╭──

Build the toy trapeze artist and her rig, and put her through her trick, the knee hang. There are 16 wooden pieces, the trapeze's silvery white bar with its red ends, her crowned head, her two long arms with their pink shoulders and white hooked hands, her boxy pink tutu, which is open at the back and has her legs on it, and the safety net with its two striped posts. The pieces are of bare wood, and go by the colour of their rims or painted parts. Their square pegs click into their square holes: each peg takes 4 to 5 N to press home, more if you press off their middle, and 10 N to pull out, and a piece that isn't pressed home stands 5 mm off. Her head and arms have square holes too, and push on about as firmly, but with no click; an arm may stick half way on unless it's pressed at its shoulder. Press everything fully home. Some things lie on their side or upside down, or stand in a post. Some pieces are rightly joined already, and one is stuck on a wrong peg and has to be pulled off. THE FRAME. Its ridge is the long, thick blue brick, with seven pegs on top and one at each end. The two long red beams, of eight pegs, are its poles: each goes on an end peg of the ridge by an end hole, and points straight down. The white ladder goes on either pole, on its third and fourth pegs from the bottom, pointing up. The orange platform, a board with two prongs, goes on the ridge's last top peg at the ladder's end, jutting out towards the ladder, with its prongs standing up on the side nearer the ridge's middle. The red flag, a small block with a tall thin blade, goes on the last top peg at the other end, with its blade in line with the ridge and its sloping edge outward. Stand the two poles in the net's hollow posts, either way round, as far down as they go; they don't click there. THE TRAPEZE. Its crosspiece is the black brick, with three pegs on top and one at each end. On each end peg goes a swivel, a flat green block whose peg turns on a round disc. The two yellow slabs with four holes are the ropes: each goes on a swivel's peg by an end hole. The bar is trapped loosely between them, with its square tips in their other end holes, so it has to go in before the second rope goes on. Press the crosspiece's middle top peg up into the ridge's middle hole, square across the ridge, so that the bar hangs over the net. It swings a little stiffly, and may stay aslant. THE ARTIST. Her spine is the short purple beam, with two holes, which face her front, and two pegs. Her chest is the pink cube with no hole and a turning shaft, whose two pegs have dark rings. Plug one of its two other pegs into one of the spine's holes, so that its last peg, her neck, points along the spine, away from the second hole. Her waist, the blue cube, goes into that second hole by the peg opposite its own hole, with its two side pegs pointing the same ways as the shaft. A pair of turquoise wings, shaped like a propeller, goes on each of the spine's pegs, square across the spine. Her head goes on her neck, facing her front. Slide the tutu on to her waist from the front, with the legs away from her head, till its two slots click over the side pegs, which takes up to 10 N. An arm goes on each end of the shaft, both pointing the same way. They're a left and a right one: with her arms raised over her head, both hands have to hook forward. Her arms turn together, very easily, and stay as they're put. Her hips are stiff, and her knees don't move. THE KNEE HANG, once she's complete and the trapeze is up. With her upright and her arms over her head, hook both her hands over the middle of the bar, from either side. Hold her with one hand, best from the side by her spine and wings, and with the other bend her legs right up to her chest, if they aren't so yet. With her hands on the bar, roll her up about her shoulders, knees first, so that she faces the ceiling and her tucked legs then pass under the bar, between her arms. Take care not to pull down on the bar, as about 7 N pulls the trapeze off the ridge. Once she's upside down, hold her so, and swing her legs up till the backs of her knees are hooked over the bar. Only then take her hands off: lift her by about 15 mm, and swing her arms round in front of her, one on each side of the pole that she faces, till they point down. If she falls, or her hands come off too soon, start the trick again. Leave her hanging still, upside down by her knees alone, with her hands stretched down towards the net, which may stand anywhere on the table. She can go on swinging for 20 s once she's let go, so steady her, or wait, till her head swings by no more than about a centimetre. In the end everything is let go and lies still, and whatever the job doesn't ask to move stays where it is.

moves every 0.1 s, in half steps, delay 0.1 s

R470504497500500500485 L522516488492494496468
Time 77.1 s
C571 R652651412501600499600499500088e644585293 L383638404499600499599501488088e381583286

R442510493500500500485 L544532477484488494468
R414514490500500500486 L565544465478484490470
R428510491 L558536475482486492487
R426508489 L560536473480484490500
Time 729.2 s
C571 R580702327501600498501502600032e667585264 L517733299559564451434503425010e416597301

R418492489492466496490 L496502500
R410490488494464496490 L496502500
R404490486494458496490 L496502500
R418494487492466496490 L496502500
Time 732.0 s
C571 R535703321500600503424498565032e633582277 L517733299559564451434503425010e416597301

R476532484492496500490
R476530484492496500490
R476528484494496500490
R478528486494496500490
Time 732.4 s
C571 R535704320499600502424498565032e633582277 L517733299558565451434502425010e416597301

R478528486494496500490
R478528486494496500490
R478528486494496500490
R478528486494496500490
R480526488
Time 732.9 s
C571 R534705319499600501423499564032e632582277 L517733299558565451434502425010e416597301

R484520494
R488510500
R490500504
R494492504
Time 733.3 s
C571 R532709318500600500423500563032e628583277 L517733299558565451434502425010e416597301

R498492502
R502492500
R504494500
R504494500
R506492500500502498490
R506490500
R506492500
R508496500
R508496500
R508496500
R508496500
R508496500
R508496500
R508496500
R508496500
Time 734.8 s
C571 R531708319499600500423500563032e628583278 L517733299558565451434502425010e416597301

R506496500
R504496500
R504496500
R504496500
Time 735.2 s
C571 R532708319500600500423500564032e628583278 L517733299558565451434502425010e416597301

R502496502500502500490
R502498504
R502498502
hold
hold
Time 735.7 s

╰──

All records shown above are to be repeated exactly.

Build the toy trapeze artist and her rig, and put her through her trick, the knee hang. There are 16 wooden pieces, the trapeze's silvery white bar with its red ends, her crowned head, her two long arms with their pink shoulders and white hooked hands, her boxy pink tutu, which is open at the back and has her legs on it, and the safety net with its two striped posts. The pieces are of bare wood, and go by the colour of their rims or painted parts. Their square pegs click into their square holes: each peg takes 4 to 5 N to press home, more if you press off their middle, and 10 N to pull out, and a piece that isn't pressed home stands 5 mm off. Her head and arms have square holes too, and push on about as firmly, but with no click; an arm may stick half way on unless it's pressed at its shoulder. Press everything fully home. Some things lie on their side or upside down, or stand in a post. Some pieces are rightly joined already, and one is stuck on a wrong peg and has to be pulled off. THE FRAME. Its ridge is the long, thick blue brick, with seven pegs on top and one at each end. The two long red beams, of eight pegs, are its poles: each goes on an end peg of the ridge by an end hole, and points straight down. The white ladder goes on either pole, on its third and fourth pegs from the bottom, pointing up. The orange platform, a board with two prongs, goes on the ridge's last top peg at the ladder's end, jutting out towards the ladder, with its prongs standing up on the side nearer the ridge's middle. The red flag, a small block with a tall thin blade, goes on the last top peg at the other end, with its blade in line with the ridge and its sloping edge outward. Stand the two poles in the net's hollow posts, either way round, as far down as they go; they don't click there. THE TRAPEZE. Its crosspiece is the black brick, with three pegs on top and one at each end. On each end peg goes a swivel, a flat green block whose peg turns on a round disc. The two yellow slabs with four holes are the ropes: each goes on a swivel's peg by an end hole. The bar is trapped loosely between them, with its square tips in their other end holes, so it has to go in before the second rope goes on. Press the crosspiece's middle top peg up into the ridge's middle hole, square across the ridge, so that the bar hangs over the net. It swings a little stiffly, and may stay aslant. THE ARTIST. Her spine is the short purple beam, with two holes, which face her front, and two pegs. Her chest is the pink cube with no hole and a turning shaft, whose two pegs have dark rings. Plug one of its two other pegs into one of the spine's holes, so that its last peg, her neck, points along the spine, away from the second hole. Her waist, the blue cube, goes into that second hole by the peg opposite its own hole, with its two side pegs pointing the same ways as the shaft. A pair of turquoise wings, shaped like a propeller, goes on each of the spine's pegs, square across the spine. Her head goes on her neck, facing her front. Slide the tutu on to her waist from the front, with the legs away from her head, till its two slots click over the side pegs, which takes up to 10 N. An arm goes on each end of the shaft, both pointing the same way. They're a left and a right one: with her arms raised over her head, both hands have to hook forward. Her arms turn together, very easily, and stay as they're put. Her hips are stiff, and her knees don't move. THE KNEE HANG, once she's complete and the trapeze is up. With her upright and her arms over her head, hook both her hands over the middle of the bar, from either side. Hold her with one hand, best from the side by her spine and wings, and with the other bend her legs right up to her chest, if they aren't so yet. With her hands on the bar, roll her up about her shoulders, knees first, so that she faces the ceiling and her tucked legs then pass under the bar, between her arms. Take care not to pull down on the bar, as about 7 N pulls the trapeze off the ridge. Once she's upside down, hold her so, and swing her legs up till the backs of her knees are hooked over the bar. Only then take her hands off: lift her by about 15 mm, and swing her arms round in front of her, one on each side of the pole that she faces, till they point down. If she falls, or her hands come off too soon, start the trick again. Leave her hanging still, upside down by her knees alone, with her hands stretched down towards the net, which may stand anywhere on the table. She can go on swinging for 20 s once she's let go, so steady her, or wait, till her head swings by no more than about a centimetre. In the end everything is let go and lies still, and whatever the job doesn't ask to move stays where it is.

moves every 0.1 s, in half steps, delay 0.1 s

R470504497500500500485 L522516488492494496468
Time 77.1 s
C571 R652651412501600499600499500088e644585293 L383638404499600499599501488088e381583286

R442510493500500500485 L544532477484488494468
R414514490500500500486 L565544465478484490470
R428510491 L558536475482486492487
R426508489 L560536473480484490500
Time 729.2 s
C571 R580702327501600498501502600032e667585264 L517733299559564451434503425010e416597301

R418492489492466496490 L496502500
R410490488494464496490 L496502500
R404490486494458496490 L496502500
R418494487492466496490 L496502500
Time 732.0 s
C571 R535703321500600503424498565032e633582277 L517733299559564451434503425010e416597301

R476532484492496500490
R476530484492496500490
R476528484494496500490
R478528486494496500490
Time 732.4 s
C571 R535704320499600502424498565032e633582277 L517733299558565451434502425010e416597301

R478528486494496500490
R478528486494496500490
R478528486494496500490
R478528486494496500490
R480526488
Time 732.9 s
C571 R534705319499600501423499564032e632582277 L517733299558565451434502425010e416597301

R484520494
R488510500
R490500504
R494492504
Time 733.3 s
C571 R532709318500600500423500563032e628583277 L517733299558565451434502425010e416597301

R498492502
R502492500
R504494500
R504494500
R506492500500502498490
R506490500
R506492500
R508496500
R508496500
R508496500
R508496500
R508496500
R508496500
R508496500
R508496500
Time 734.8 s
C571 R531708319499600500423500563032e628583278 L517733299558565451434502425010e416597301

R506496500
R504496500
R504496500
R504496500
Time 735.2 s
C571 R532708319500600500423500564032e628583278 L517733299558565451434502425010e416597301

R502496502500502500490
R502498504
R502498502
hold
hold
Time 735.7 s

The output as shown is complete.